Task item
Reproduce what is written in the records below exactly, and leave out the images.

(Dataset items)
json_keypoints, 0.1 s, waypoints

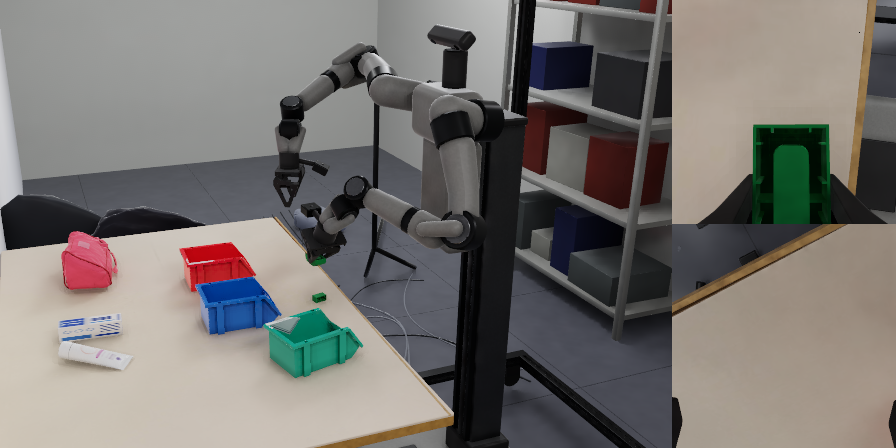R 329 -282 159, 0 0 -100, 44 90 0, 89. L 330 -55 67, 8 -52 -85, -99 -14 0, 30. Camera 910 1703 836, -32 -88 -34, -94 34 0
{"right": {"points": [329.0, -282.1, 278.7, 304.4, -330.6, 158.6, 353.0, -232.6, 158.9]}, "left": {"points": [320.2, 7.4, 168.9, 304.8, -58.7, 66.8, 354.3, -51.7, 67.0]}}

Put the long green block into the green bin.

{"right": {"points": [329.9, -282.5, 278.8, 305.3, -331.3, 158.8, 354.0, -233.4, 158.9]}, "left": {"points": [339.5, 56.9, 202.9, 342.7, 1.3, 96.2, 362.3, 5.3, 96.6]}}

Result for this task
json_keypoints, 0.1 s, waypoints

R 329 -282 159, 0 0 -100, 44 90 0, 89. L 330 -55 67, 8 -52 -85, -99 -14 0, 30. Camera 910 1703 836, -32 -88 -34, -94 34 0
{"right": {"points": [329.0, -282.1, 278.7, 304.4, -330.6, 158.6, 353.0, -232.6, 158.9]}, "left": {"points": [320.2, 7.4, 168.9, 304.8, -58.7, 66.8, 354.3, -51.7, 67.0]}}

Put the long green block into the green bin.

{"right": {"points": [329.9, -282.5, 278.8, 305.3, -331.3, 158.8, 354.0, -233.4, 158.9]}, "left": {"points": [339.5, 56.9, 202.9, 342.7, 1.3, 96.2, 362.3, 5.3, 96.6]}}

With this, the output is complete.